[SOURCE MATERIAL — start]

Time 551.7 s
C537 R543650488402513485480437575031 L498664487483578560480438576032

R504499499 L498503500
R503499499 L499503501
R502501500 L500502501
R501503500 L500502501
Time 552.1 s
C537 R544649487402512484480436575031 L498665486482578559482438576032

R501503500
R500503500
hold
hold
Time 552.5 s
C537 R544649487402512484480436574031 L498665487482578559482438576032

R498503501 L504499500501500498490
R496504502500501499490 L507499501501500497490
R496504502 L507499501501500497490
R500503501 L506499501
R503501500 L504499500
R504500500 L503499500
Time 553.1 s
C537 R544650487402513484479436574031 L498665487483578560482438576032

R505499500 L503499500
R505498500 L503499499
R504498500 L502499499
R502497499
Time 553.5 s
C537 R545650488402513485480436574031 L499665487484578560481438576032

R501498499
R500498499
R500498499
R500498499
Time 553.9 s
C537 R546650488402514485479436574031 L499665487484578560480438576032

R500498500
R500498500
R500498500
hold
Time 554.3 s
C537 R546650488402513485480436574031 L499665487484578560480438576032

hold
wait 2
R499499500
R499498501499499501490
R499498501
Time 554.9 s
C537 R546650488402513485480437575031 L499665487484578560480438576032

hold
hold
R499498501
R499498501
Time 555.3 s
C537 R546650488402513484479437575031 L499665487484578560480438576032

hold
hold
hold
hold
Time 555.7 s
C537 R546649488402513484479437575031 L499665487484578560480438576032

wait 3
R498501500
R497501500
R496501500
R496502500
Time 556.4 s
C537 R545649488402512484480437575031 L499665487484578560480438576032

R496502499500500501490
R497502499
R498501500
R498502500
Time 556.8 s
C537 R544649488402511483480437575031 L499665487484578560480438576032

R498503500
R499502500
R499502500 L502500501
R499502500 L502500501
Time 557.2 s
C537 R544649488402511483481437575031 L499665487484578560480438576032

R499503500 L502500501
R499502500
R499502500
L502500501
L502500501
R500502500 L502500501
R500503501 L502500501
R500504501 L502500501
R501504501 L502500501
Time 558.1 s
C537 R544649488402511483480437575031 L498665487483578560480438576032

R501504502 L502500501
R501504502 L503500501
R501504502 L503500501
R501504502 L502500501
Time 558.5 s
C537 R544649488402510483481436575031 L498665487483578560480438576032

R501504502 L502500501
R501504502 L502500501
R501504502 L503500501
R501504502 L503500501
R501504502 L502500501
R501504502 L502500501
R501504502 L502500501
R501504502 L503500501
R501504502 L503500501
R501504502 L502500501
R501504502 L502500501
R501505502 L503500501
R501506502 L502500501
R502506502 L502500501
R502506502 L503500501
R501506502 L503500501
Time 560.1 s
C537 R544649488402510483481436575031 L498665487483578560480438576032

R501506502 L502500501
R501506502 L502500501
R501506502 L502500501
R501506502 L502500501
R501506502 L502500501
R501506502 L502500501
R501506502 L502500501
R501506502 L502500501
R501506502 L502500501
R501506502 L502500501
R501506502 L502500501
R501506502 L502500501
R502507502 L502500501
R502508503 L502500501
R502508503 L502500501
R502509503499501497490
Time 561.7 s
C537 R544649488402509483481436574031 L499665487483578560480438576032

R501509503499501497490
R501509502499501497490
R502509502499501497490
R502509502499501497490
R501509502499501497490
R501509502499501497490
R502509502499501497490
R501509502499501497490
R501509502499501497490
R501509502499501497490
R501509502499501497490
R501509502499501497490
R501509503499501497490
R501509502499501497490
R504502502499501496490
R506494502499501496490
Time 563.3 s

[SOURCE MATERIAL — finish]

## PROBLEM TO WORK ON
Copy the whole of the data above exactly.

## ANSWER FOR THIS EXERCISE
Time 551.7 s
C537 R543650488402513485480437575031 L498664487483578560480438576032

R504499499 L498503500
R503499499 L499503501
R502501500 L500502501
R501503500 L500502501
Time 552.1 s
C537 R544649487402512484480436575031 L498665486482578559482438576032

R501503500
R500503500
hold
hold
Time 552.5 s
C537 R544649487402512484480436574031 L498665487482578559482438576032

R498503501 L504499500501500498490
R496504502500501499490 L507499501501500497490
R496504502 L507499501501500497490
R500503501 L506499501
R503501500 L504499500
R504500500 L503499500
Time 553.1 s
C537 R544650487402513484479436574031 L498665487483578560482438576032

R505499500 L503499500
R505498500 L503499499
R504498500 L502499499
R502497499
Time 553.5 s
C537 R545650488402513485480436574031 L499665487484578560481438576032

R501498499
R500498499
R500498499
R500498499
Time 553.9 s
C537 R546650488402514485479436574031 L499665487484578560480438576032

R500498500
R500498500
R500498500
hold
Time 554.3 s
C537 R546650488402513485480436574031 L499665487484578560480438576032

hold
wait 2
R499499500
R499498501499499501490
R499498501
Time 554.9 s
C537 R546650488402513485480437575031 L499665487484578560480438576032

hold
hold
R499498501
R499498501
Time 555.3 s
C537 R546650488402513484479437575031 L499665487484578560480438576032

hold
hold
hold
hold
Time 555.7 s
C537 R546649488402513484479437575031 L499665487484578560480438576032

wait 3
R498501500
R497501500
R496501500
R496502500
Time 556.4 s
C537 R545649488402512484480437575031 L499665487484578560480438576032

R496502499500500501490
R497502499
R498501500
R498502500
Time 556.8 s
C537 R544649488402511483480437575031 L499665487484578560480438576032

R498503500
R499502500
R499502500 L502500501
R499502500 L502500501
Time 557.2 s
C537 R544649488402511483481437575031 L499665487484578560480438576032

R499503500 L502500501
R499502500
R499502500
L502500501
L502500501
R500502500 L502500501
R500503501 L502500501
R500504501 L502500501
R501504501 L502500501
Time 558.1 s
C537 R544649488402511483480437575031 L498665487483578560480438576032

R501504502 L502500501
R501504502 L503500501
R501504502 L503500501
R501504502 L502500501
Time 558.5 s
C537 R544649488402510483481436575031 L498665487483578560480438576032

R501504502 L502500501
R501504502 L502500501
R501504502 L503500501
R501504502 L503500501
R501504502 L502500501
R501504502 L502500501
R501504502 L502500501
R501504502 L503500501
R501504502 L503500501
R501504502 L502500501
R501504502 L502500501
R501505502 L503500501
R501506502 L502500501
R502506502 L502500501
R502506502 L503500501
R501506502 L503500501
Time 560.1 s
C537 R544649488402510483481436575031 L498665487483578560480438576032

R501506502 L502500501
R501506502 L502500501
R501506502 L502500501
R501506502 L502500501
R501506502 L502500501
R501506502 L502500501
R501506502 L502500501
R501506502 L502500501
R501506502 L502500501
R501506502 L502500501
R501506502 L502500501
R501506502 L502500501
R502507502 L502500501
R502508503 L502500501
R502508503 L502500501
R502509503499501497490
Time 561.7 s
C537 R544649488402509483481436574031 L499665487483578560480438576032

R501509503499501497490
R501509502499501497490
R502509502499501497490
R502509502499501497490
R501509502499501497490
R501509502499501497490
R502509502499501497490
R501509502499501497490
R501509502499501497490
R501509502499501497490
R501509502499501497490
R501509502499501497490
R501509503499501497490
R501509502499501497490
R504502502499501496490
R506494502499501496490
Time 563.3 s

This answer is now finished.